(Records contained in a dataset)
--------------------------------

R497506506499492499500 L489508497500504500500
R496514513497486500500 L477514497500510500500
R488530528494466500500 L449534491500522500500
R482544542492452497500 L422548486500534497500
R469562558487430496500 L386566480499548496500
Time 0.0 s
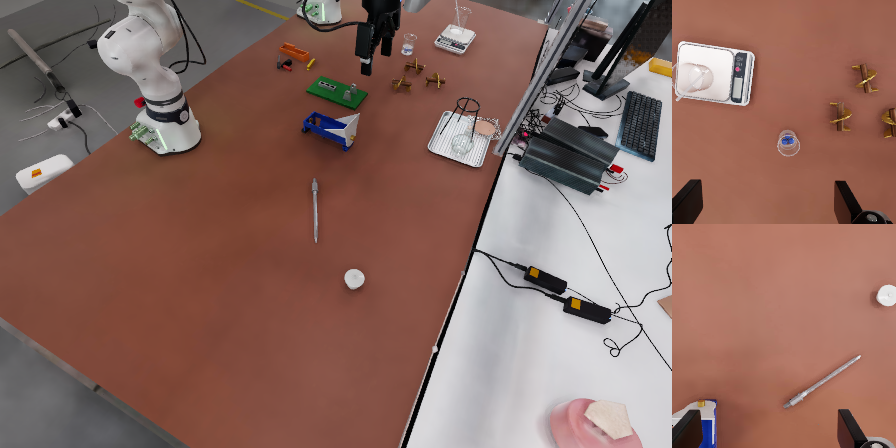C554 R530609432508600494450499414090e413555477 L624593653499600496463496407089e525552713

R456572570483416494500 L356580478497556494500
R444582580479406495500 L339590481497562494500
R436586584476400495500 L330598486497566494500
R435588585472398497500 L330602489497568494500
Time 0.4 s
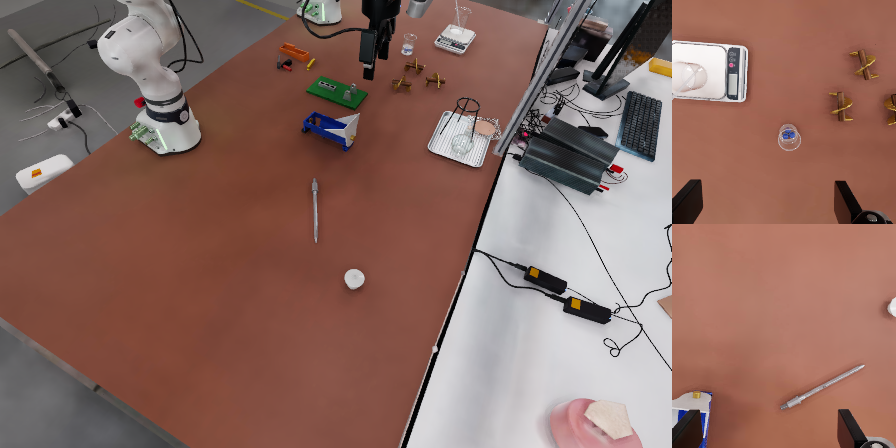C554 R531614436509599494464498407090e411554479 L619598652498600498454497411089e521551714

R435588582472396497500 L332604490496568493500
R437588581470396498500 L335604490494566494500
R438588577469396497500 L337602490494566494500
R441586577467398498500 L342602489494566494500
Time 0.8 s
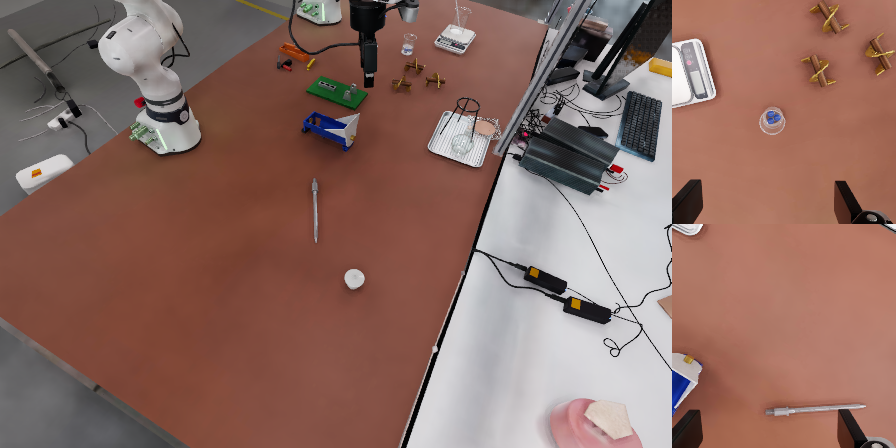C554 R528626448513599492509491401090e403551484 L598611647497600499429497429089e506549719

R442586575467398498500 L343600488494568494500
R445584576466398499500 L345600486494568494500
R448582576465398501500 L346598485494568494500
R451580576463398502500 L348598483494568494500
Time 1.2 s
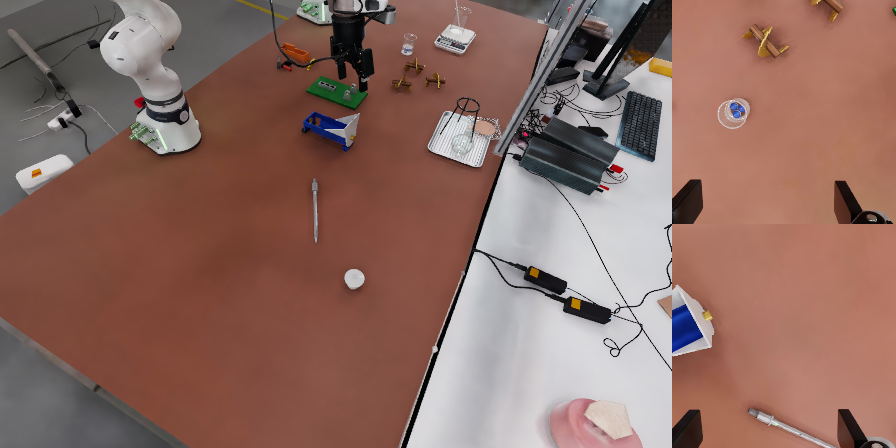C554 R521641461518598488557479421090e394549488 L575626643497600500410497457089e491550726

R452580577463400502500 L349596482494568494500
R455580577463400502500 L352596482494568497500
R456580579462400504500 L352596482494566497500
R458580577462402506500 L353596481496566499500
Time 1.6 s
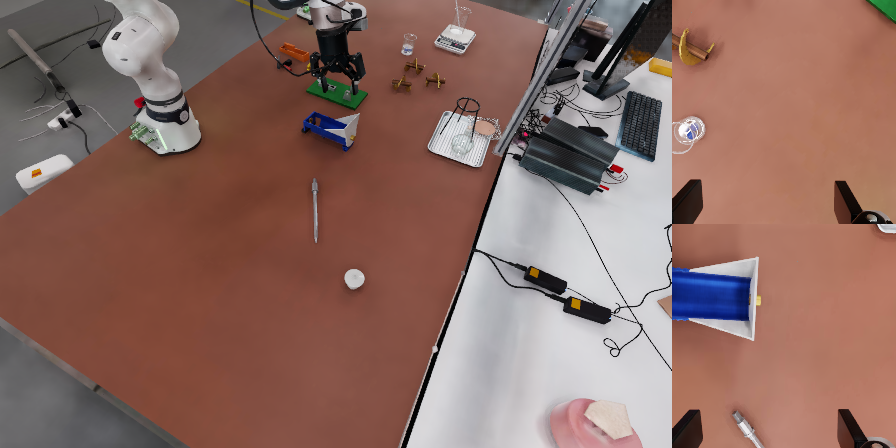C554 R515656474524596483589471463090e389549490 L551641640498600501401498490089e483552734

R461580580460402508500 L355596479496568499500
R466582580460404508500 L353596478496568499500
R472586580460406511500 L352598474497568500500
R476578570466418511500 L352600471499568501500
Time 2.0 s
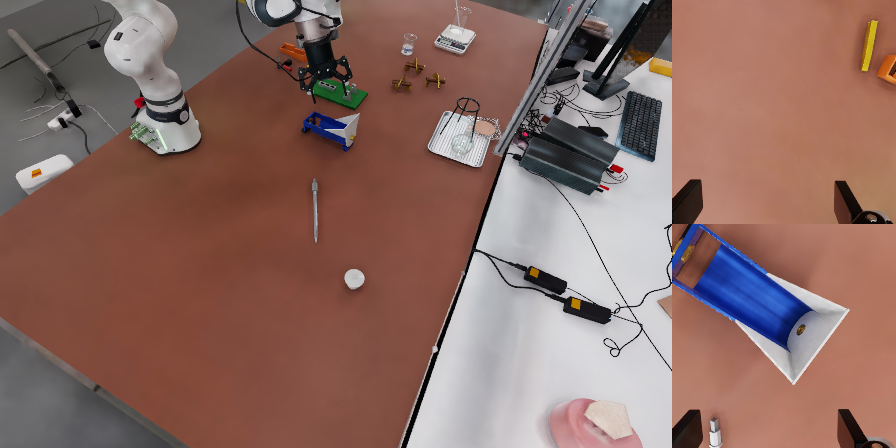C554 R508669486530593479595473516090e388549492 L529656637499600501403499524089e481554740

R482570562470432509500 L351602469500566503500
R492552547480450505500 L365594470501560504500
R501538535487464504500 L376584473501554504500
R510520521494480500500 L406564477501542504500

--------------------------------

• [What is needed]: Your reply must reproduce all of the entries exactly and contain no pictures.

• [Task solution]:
R497506506499492499500 L489508497500504500500
R496514513497486500500 L477514497500510500500
R488530528494466500500 L449534491500522500500
R482544542492452497500 L422548486500534497500
R469562558487430496500 L386566480499548496500
Time 0.0 s
C554 R530609432508600494450499414090e413555477 L624593653499600496463496407089e525552713

R456572570483416494500 L356580478497556494500
R444582580479406495500 L339590481497562494500
R436586584476400495500 L330598486497566494500
R435588585472398497500 L330602489497568494500
Time 0.4 s
C554 R531614436509599494464498407090e411554479 L619598652498600498454497411089e521551714

R435588582472396497500 L332604490496568493500
R437588581470396498500 L335604490494566494500
R438588577469396497500 L337602490494566494500
R441586577467398498500 L342602489494566494500
Time 0.8 s
C554 R528626448513599492509491401090e403551484 L598611647497600499429497429089e506549719

R442586575467398498500 L343600488494568494500
R445584576466398499500 L345600486494568494500
R448582576465398501500 L346598485494568494500
R451580576463398502500 L348598483494568494500
Time 1.2 s
C554 R521641461518598488557479421090e394549488 L575626643497600500410497457089e491550726

R452580577463400502500 L349596482494568494500
R455580577463400502500 L352596482494568497500
R456580579462400504500 L352596482494566497500
R458580577462402506500 L353596481496566499500
Time 1.6 s
C554 R515656474524596483589471463090e389549490 L551641640498600501401498490089e483552734

R461580580460402508500 L355596479496568499500
R466582580460404508500 L353596478496568499500
R472586580460406511500 L352598474497568500500
R476578570466418511500 L352600471499568501500
Time 2.0 s
C554 R508669486530593479595473516090e388549492 L529656637499600501403499524089e481554740

R482570562470432509500 L351602469500566503500
R492552547480450505500 L365594470501560504500
R501538535487464504500 L376584473501554504500
R510520521494480500500 L406564477501542504500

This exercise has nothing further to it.